À l'enchantement de sa pensée, ceci s'ajoutait encore: que l'amour était né, sous l'aile de la mort. En cette minute d'émoi, où ils sentaient passer au-dessus de leurs têtes la menace des bombes, où la vision sanglante de l'homme mutilé leur saisissait le cœur, leurs doigts s'étaient cherchés; et tous deux y avaient lu, en même temps que le frisson de la chair qui a peur, l'affectueux réconfort de l'ami inconnu. Fugitive pression! L'une des mains, celle de l'homme, dit: «Appuie-toi sur moi!»—Et l'autre, maternelle, refoule sa propre crainte, pour dire: «Mon petit!»

Rien de tout cela n'était parlé, ni ouï. Mais ce murmure intérieur remplit l'âme, bien mieux que les paroles, ce rideau de feuillage qui masque la pensée. Pierre se laissait bercer par ce bourdonnement. Tel le chant d'une guêpe dorée, qui flotte dans le clair obscur de l'être. Ses jours s'engourdissaient dans sa langueur nouvelle. Le cœur solitaire et nu rêvait la chaleur du nid.

En ces premières semaines de février, Paris comptait ses ruines du dernier raid et léchait ses blessures. La presse, enfermée au chenil, aboyait aux représailles. Et, selon la parole de «l'Homme qui enchaînait», le pouvoir faisait la guerre aux Français. La saison des procès de trahison s'ouvrait. Le spectacle d'un misérable qui défendait sa tête, âprement réclamée par l'accusateur public, amusait le Tout-Paris, dont l'appétit de théâtre n'était pas rassasié par quatre années de guerre et dix millions de morts croulant dans la coulisse.

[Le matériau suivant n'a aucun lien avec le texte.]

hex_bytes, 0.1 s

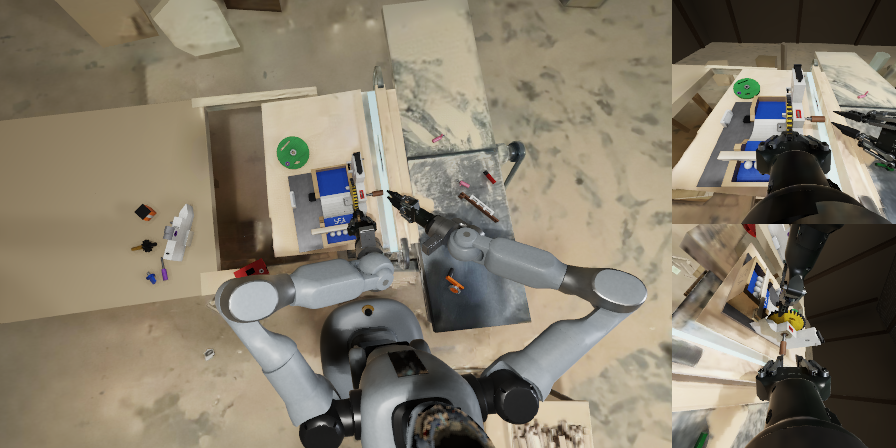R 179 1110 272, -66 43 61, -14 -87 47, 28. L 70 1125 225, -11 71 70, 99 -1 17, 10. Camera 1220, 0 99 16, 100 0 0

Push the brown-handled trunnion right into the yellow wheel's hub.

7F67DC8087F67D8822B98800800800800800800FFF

Mais l'adolescent restait uniquement absorbé par l'hôte mystérieux qui était venu le visiter. Étrange intensité de ces visions d'amour, imprimées au fond de la pensée, et cependant dénuées de contour! Pierre eût été incapable de dire la forme des traits, ou la couleur des yeux, ou le dessin des lèvres. Il n'en pouvait retrouver que l'émotion en lui. Toutes ses tentatives pour préciser l'image n'aboutissaient qu'à la déformer. Il ne réussit pas mieux, lorsqu'il se mit à sa recherche dans les rues de Paris. À tout instant, il croyait la voir. C'était un sourire, une jeune nuque blanche, une lueur en des yeux. Et le sang lui battait au cœur. Il n'existait aucune, aucune ressemblance entre ces images fuyantes et l'image réelle qu'il cherchait et qu'il croyait aimer. Ne l'aimait-il donc pas? Justement, il l'aimait; et c'est pourquoi il la voyait partout, et sous toutes les formes. Car elle est tout sourire, toute lumière, toute vie. Et le dessin exact serait une limite.—Mais on veut cette limite, pour étreindre l'amour et pour le posséder.